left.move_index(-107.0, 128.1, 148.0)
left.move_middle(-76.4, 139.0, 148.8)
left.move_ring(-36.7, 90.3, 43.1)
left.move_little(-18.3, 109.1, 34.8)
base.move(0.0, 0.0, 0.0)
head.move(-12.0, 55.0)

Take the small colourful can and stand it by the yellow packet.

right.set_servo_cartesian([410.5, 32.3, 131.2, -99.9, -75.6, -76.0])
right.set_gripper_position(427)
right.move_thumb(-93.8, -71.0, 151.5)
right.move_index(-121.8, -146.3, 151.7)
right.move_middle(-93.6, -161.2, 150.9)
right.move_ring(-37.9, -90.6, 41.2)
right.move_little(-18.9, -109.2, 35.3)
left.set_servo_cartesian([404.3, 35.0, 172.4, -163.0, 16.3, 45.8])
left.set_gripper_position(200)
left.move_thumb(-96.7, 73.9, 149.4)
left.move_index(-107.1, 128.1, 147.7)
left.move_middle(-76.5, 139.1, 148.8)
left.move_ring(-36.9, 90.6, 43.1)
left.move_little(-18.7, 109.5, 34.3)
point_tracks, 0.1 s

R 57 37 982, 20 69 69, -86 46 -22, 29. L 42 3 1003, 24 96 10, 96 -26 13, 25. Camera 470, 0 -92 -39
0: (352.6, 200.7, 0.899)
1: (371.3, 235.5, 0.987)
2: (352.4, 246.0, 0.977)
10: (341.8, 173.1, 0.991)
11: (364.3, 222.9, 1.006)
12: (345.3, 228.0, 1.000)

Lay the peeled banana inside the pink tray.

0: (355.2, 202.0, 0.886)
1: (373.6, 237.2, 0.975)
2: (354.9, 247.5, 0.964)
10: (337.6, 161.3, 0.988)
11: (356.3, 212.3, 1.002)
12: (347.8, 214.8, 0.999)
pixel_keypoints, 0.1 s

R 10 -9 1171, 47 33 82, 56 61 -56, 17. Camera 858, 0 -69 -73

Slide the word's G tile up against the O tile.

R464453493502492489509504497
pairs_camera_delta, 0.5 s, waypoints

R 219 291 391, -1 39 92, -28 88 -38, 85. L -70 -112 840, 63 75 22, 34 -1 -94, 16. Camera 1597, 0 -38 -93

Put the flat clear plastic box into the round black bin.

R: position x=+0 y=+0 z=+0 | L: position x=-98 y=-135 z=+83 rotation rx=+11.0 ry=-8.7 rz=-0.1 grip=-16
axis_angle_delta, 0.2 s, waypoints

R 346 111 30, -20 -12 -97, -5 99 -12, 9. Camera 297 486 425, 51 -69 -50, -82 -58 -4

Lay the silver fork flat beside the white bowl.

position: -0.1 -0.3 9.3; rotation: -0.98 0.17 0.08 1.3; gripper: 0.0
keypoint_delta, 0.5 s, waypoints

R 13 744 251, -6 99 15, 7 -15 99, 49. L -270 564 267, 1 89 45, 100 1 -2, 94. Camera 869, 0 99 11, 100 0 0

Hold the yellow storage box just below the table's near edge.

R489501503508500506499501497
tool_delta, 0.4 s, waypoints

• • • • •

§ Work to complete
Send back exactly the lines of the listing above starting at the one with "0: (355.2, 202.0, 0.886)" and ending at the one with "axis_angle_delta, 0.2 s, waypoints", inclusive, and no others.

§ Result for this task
0: (355.2, 202.0, 0.886)
1: (373.6, 237.2, 0.975)
2: (354.9, 247.5, 0.964)
10: (337.6, 161.3, 0.988)
11: (356.3, 212.3, 1.002)
12: (347.8, 214.8, 0.999)
pixel_keypoints, 0.1 s

R 10 -9 1171, 47 33 82, 56 61 -56, 17. Camera 858, 0 -69 -73

Slide the word's G tile up against the O tile.

R464453493502492489509504497
pairs_camera_delta, 0.5 s, waypoints

R 219 291 391, -1 39 92, -28 88 -38, 85. L -70 -112 840, 63 75 22, 34 -1 -94, 16. Camera 1597, 0 -38 -93

Put the flat clear plastic box into the round black bin.

R: position x=+0 y=+0 z=+0 | L: position x=-98 y=-135 z=+83 rotation rx=+11.0 ry=-8.7 rz=-0.1 grip=-16
axis_angle_delta, 0.2 s, waypoints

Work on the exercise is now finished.